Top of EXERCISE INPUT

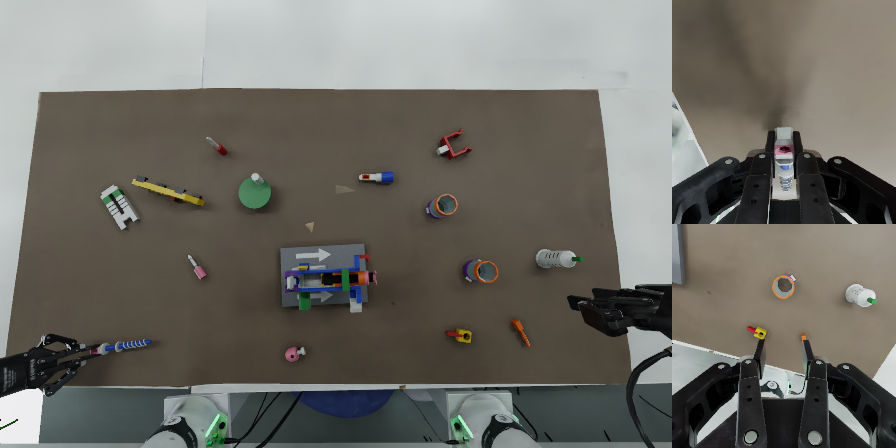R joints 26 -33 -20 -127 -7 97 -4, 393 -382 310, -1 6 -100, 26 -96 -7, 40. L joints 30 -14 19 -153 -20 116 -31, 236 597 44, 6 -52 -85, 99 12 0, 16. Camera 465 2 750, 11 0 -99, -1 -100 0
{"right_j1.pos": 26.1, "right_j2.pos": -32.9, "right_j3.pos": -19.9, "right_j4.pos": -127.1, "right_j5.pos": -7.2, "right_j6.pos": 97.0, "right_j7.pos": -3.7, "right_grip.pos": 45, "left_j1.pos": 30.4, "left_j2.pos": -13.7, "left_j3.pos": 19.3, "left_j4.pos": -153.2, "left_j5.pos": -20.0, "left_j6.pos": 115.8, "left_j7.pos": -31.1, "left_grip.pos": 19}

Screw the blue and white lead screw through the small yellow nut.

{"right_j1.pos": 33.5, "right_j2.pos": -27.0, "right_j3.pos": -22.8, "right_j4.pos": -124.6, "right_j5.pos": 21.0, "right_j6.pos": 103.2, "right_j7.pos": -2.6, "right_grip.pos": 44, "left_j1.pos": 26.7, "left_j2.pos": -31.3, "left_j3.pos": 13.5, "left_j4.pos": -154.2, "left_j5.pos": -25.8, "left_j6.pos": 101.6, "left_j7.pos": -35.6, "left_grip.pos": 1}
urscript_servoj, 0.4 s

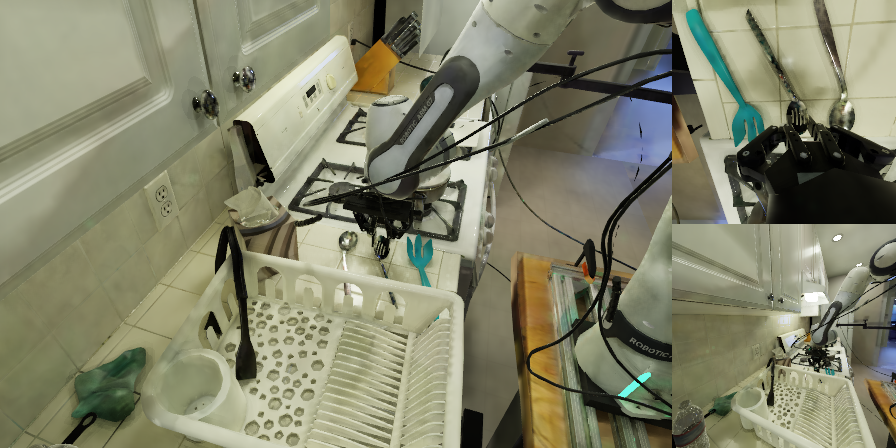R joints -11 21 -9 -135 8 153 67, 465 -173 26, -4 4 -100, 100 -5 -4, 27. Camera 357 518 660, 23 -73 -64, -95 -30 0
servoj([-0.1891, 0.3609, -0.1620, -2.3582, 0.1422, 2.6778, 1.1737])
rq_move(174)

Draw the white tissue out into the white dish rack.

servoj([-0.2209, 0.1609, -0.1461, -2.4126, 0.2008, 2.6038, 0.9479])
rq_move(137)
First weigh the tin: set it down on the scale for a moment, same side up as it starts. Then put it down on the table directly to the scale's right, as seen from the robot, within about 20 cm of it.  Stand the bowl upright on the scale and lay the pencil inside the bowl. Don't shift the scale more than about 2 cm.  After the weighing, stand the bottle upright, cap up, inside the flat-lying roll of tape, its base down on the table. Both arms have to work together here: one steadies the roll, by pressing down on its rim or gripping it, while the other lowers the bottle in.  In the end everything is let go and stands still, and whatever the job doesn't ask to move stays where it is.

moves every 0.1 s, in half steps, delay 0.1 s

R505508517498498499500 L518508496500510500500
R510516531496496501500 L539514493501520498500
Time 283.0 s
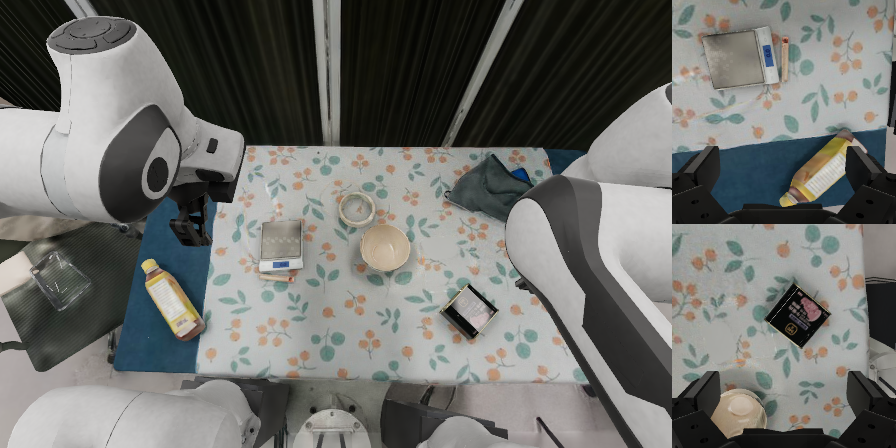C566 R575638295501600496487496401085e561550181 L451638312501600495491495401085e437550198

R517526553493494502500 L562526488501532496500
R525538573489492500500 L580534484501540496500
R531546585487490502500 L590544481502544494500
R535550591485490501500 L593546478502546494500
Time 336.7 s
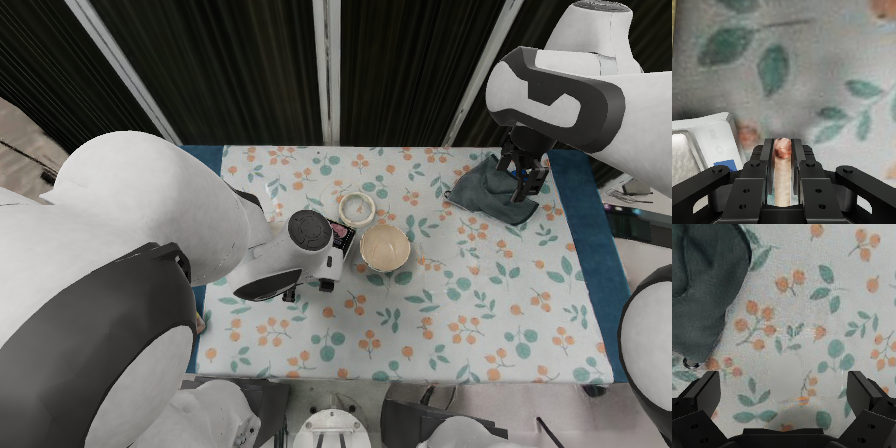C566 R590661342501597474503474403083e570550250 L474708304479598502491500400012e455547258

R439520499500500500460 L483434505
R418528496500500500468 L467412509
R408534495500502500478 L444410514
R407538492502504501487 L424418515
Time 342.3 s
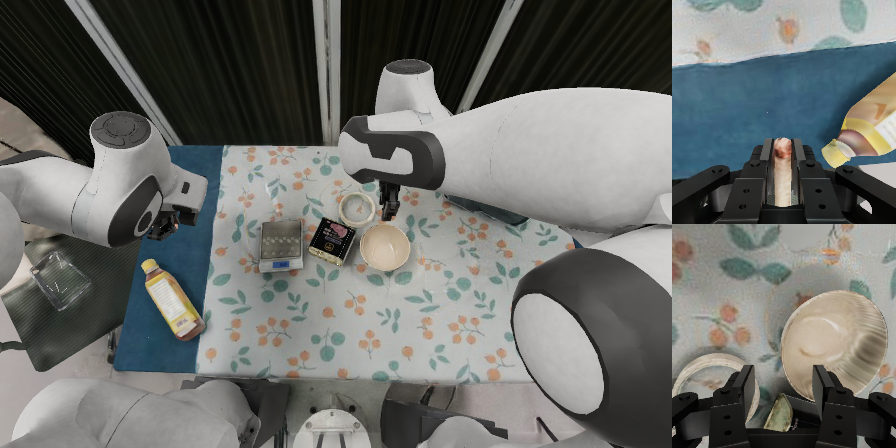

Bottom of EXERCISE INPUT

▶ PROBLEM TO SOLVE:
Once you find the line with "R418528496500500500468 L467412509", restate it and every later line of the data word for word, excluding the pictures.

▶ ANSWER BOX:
R418528496500500500468 L467412509
R408534495500502500478 L444410514
R407538492502504501487 L424418515
Time 342.3 s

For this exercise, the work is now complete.